McFall-Ngai, M., Hadfield, M. G., Bosch, T. C. G., Carey, H. V., Domazet-Lošo, T., Douglas, A. E., et al. (2013). Animals in a bacterial world, a new imperative for the life sciences. Proceedings of the National Academy of Sciences of the United States of America, 110(9), 3229-3236. doi:10.1073/pnas.1218525110.

Cite as: https://hdl.handle.net/11858/00-001M-0000-000E-F0E5-7

Abstract

In the last two decades, the widespread application of genetic and genomic approaches has revealed a bacterial world astonishing in its ubiquity and diversity. This review examines how a growing knowledge of the vast range of animal–bacterial interactions, whether in shared ecosystems or intimate symbioses, is fundamentally altering our understanding of animal biology.
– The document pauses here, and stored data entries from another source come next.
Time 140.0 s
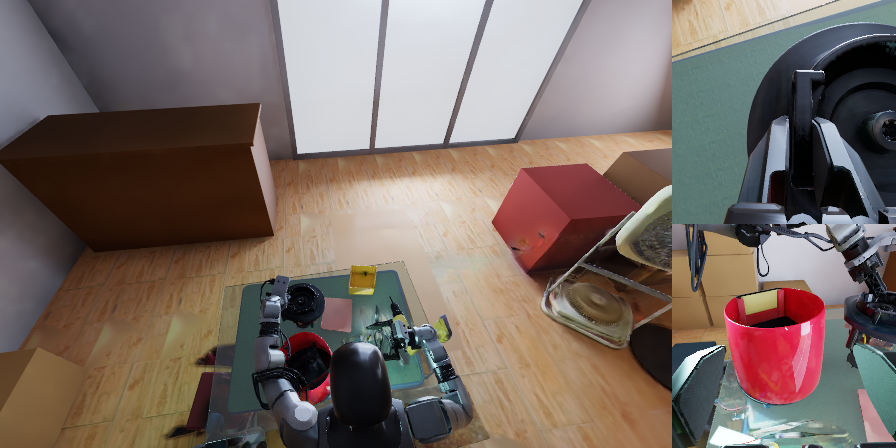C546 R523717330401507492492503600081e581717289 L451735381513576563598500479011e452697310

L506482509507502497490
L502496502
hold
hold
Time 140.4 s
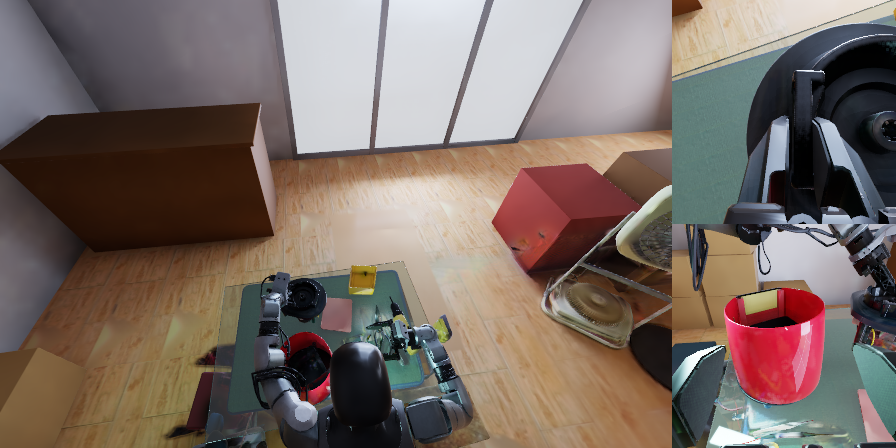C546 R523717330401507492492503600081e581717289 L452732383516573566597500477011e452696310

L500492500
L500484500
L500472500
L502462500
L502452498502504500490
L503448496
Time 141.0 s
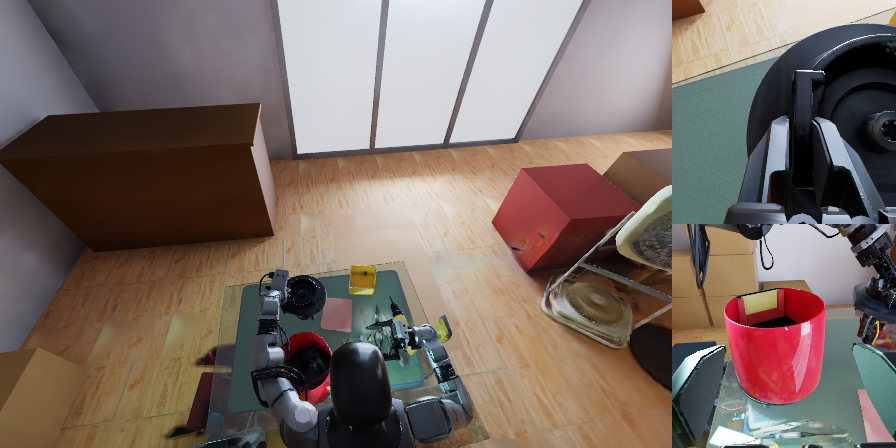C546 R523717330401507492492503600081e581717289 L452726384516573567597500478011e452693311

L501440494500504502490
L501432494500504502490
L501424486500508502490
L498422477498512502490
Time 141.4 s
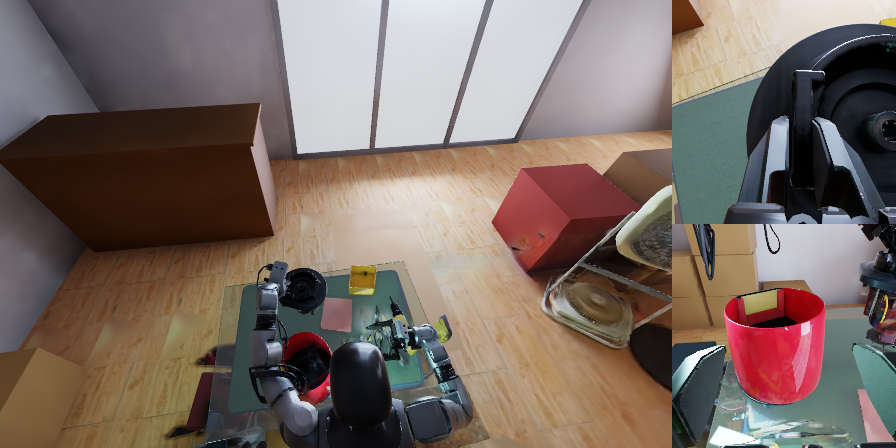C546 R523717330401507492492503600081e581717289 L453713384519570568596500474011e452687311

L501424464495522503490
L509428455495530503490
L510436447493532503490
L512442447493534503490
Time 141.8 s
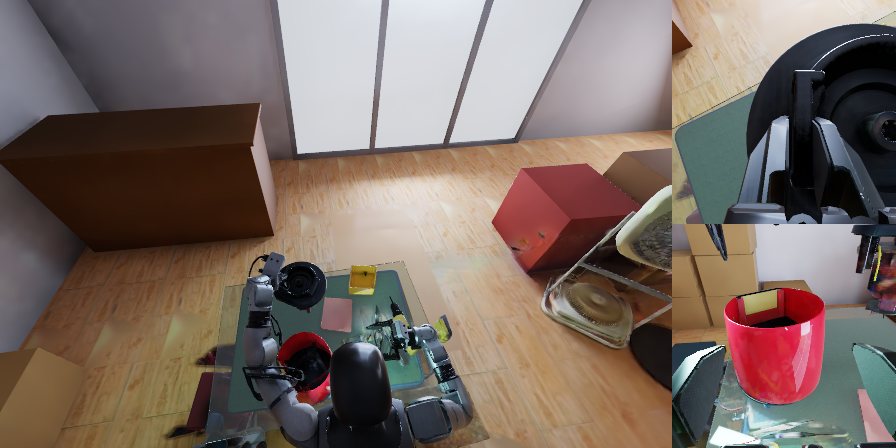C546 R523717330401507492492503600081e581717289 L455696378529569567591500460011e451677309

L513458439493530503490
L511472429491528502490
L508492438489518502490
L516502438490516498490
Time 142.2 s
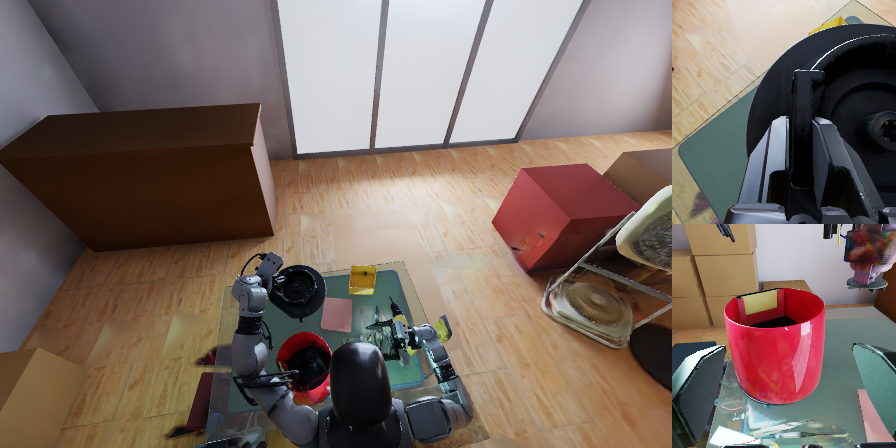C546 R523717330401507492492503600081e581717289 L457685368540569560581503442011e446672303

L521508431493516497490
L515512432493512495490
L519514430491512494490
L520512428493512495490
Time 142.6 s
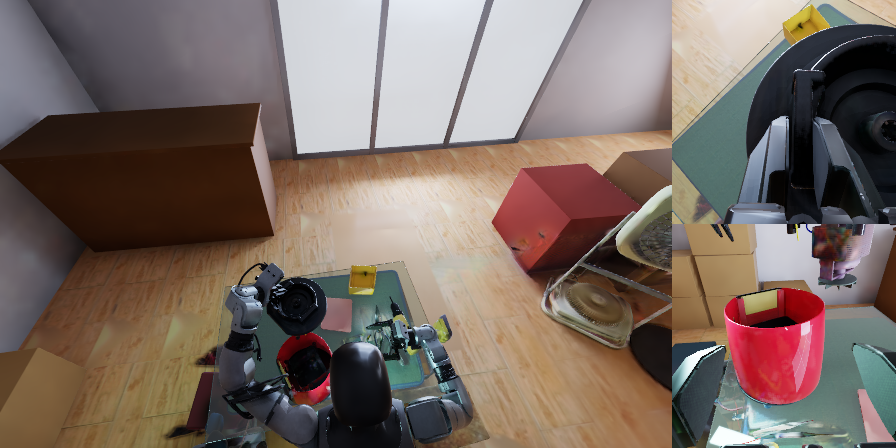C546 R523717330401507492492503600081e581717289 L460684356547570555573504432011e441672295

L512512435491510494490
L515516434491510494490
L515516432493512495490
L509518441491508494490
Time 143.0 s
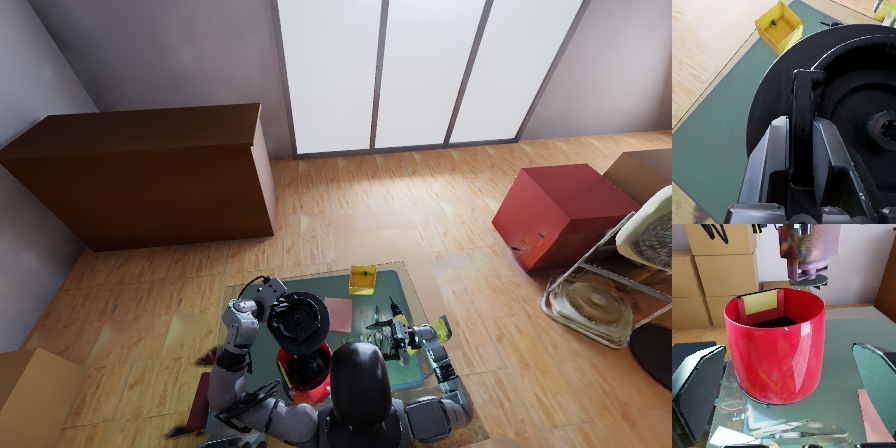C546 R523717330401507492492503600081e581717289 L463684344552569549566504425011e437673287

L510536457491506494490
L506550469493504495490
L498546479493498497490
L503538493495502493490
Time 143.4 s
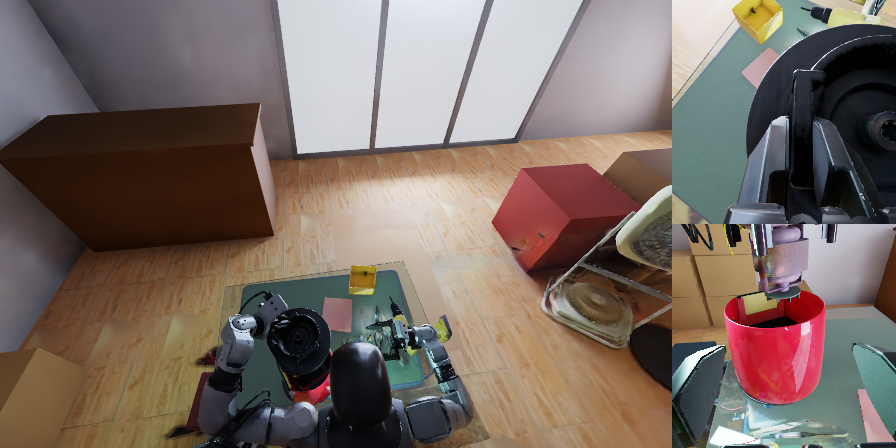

Specifically, we highlight recent technological and intellectual advances that have changed our thinking about five questions: how have bacteria facilitated the origin and evolution of animals; how do animals and bacteria affect each other’s genomes; how does normal animal development depend on bacterial partners; how is homeostasis maintained between animals and their symbionts; and how can ecological approaches deepen our understanding of the multiple levels of animal–bacterial interaction. As answers to these fundamental questions emerge, all biologists will be challenged to broaden their appreciation of these interactions and to include investigations of the relationships between and among bacteria and their animal partners as we seek a better understanding of the natural world.